Re: Tomcat 8 on Solaris 10/11

Posted by Rainer Jung <ra...@kippdata.de>.
Am 27.03.2015 um 16:15 schrieb Rainer Jung:
> I'm thinking about adding client port as a loggable item to
> the Tomcat AccessLog but that won't help you right now.

Done and will be available starting with TC 8.0.22 and 7.0.62. Log 
pattern format is %{remote}p like for Apache httpd.

Regards,

Rainer

---------------------------------------------------------------------
To unsubscribe, e-mail: users-unsubscribe@tomcat.apache.org
For additional commands, e-mail: users-help@tomcat.apache.org


Re: Tomcat 8 on Solaris 10/11

Posted by Andrew Seales <an...@ed.ac.uk>.
> Not necessarily a problem from the TCP layer point f view. But once 
> you can find a request that's truncated in the TCP log, you can look out
>
> - whether it was a normal connection shutdown or a reset
> - whether there were unusual pauses between packets triggering timeouts
>
> etc. That's why you would benefit from your test client being able to 
> log the client port when a failure arises so you can filter easily in 
> Wireshark. I'm thinking about adding client port as a loggable item to 
> the Tomcat AccessLog but that won't help you right now.
>
> I vaguely remember problems with TCP checksum offloading, but they 
> should be fixed long ago. See e.g.
>
> http://compgroups.net/comp.unix.solaris/disable-e1000-tcp-checksum-offloading-t5220/472801 
>

I can't see any RST packets so I can only conclude its a normal(ish) 
shutdown.

I have found that if I run my test client on a Linux server that's close 
to the Solaris servers, I don't have an issue with truncation. Perhaps 
there's a switch issue between our Solaris servers at the outside world.

>
> I also once at a customer saw a problem not of truncation, but the 
> last packet of a response as delayed quite noticable. That was fixed 
> by applying the current Solaris patch cluster at that time.

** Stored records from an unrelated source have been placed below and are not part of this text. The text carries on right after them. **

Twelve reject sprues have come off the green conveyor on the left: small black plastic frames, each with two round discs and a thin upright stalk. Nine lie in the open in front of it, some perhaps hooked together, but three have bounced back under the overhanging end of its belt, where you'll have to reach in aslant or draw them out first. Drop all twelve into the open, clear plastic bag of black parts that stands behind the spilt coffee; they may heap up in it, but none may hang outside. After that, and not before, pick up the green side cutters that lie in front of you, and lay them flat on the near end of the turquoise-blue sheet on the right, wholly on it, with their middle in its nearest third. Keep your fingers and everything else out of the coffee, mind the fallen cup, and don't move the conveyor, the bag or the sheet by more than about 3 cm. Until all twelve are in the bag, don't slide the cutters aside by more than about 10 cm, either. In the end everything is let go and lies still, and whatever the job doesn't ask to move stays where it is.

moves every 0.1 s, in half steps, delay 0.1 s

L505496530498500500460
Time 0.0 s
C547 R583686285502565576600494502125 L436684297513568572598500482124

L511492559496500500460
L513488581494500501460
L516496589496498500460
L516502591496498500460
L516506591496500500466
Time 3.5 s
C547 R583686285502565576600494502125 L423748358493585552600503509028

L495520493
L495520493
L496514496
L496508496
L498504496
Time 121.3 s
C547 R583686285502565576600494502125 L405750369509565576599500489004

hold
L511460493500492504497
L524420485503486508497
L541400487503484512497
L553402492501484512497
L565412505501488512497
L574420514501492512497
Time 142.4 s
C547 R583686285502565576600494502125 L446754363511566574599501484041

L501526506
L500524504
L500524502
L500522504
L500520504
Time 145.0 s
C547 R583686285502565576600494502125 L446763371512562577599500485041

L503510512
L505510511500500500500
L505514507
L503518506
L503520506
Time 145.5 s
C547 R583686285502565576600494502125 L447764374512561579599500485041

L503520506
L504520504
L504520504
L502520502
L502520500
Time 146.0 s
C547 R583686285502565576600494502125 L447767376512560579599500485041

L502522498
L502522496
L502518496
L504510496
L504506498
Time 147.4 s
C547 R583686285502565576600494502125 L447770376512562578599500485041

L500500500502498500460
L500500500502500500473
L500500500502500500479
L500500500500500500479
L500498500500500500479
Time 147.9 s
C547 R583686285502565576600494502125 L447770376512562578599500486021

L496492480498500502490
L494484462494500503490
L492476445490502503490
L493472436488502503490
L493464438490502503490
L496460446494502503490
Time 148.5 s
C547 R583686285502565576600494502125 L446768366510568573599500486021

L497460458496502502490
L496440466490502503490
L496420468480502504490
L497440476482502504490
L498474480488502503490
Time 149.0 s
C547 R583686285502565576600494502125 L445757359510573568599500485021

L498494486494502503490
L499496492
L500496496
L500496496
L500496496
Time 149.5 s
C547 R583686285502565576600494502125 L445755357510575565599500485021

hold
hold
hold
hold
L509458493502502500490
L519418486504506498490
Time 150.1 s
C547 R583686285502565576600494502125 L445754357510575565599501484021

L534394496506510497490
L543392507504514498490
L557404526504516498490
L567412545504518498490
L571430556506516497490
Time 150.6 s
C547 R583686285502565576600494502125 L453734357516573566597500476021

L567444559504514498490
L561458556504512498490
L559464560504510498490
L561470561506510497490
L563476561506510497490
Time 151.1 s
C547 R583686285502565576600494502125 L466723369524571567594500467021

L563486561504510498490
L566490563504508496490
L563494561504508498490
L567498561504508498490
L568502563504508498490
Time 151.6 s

I'm not sure there's a delay but I'm sure the patch level is way out of 
date.

Thanks for your help though, my workaround at the moment is to just run 
Tomcat 7. We're planning to migrate of Solaris onto Linux anyway, we'll 
just have to wait until then before upgrading to Tomcat 8.

-- 
Andrew Seales

EDINA                   tel: +44 (0) 131 650 3022
Edinburgh University    fax: +44 (0) 131 650 3308
Causewayside House      url: http://edina.ac.uk
160 Causewayside        email: andrew.seales@ed.ac.uk
Edinburgh EH9 1PR



The University of Edinburgh is a charitable body, registered in
Scotland, with registration number SC005336.


---------------------------------------------------------------------
To unsubscribe, e-mail: users-unsubscribe@tomcat.apache.org
For additional commands, e-mail: users-help@tomcat.apache.org


Re: Tomcat 8 on Solaris 10/11

Posted by Rainer Jung <ra...@kippdata.de>.
Am 27.03.2015 um 15:48 schrieb Andrew Seales:
>
>> Yes, we do, on Solaris 10. I don't know of any such problems, but I
>> can't introduce the slow network condition here to test.
> Good to know. In case it wasn't clear, the network limiting is done on
> the client side, not on the server.
>>
>> Is the file really truncated, i.e. too short, or is it corrupt? Can
>> the truncation also be seen in the Tomcat access log? If so, could you
>> replace the curl/md5sum based test with another HTTP client like
>> LWP::Simple in perl or "ab" coming with Apache httpd. Just to rule out
>> the client side of the picture.
> Yes the file is definitely truncated rather than corrupted. Users of our
> services with normal browsers are noticing the problem, it's what
> prompted me to use the Perl+Curl test script.
>>
>> Is truncation always happening at the same byte? Any pattern?
>>
>> Which connector are you using? NIO? APR?
> I've tried both AJP13 and the standard HTTP1/1 connectors, both have the
> same problem. When using AJP the Apache log shows the file size as being
> truncated, I'll check the Tomcat log when using HTTP1/1 to see if it
> agrees.
>>
>> I personally would try the following to provide additional analysis
>> data: Find a setup, where you can log the client port. Use this setup
>> and snoop network traffic during the test on the client and server
>> side. Once the problem happens, use the local port number and
>> timestamp to extract the communication pattern on the server and
>> client side. That way you can see, which side closed/aborted the
>> connection - or whether it is something in between client and server.
> Thanks, I'll give Wireshark or something like that a go to see if I can
> see any TCP problems.

Not necessarily a problem from the TCP layer point f view. But once you 
can find a request that's truncated in the TCP log, you can look out

- whether it was a normal connection shutdown or a reset
- whether there were unusual pauses between packets triggering timeouts

etc. That's why you would benefit from your test client being able to 
log the client port when a failure arises so you can filter easily in 
Wireshark. I'm thinking about adding client port as a loggable item to 
the Tomcat AccessLog but that won't help you right now.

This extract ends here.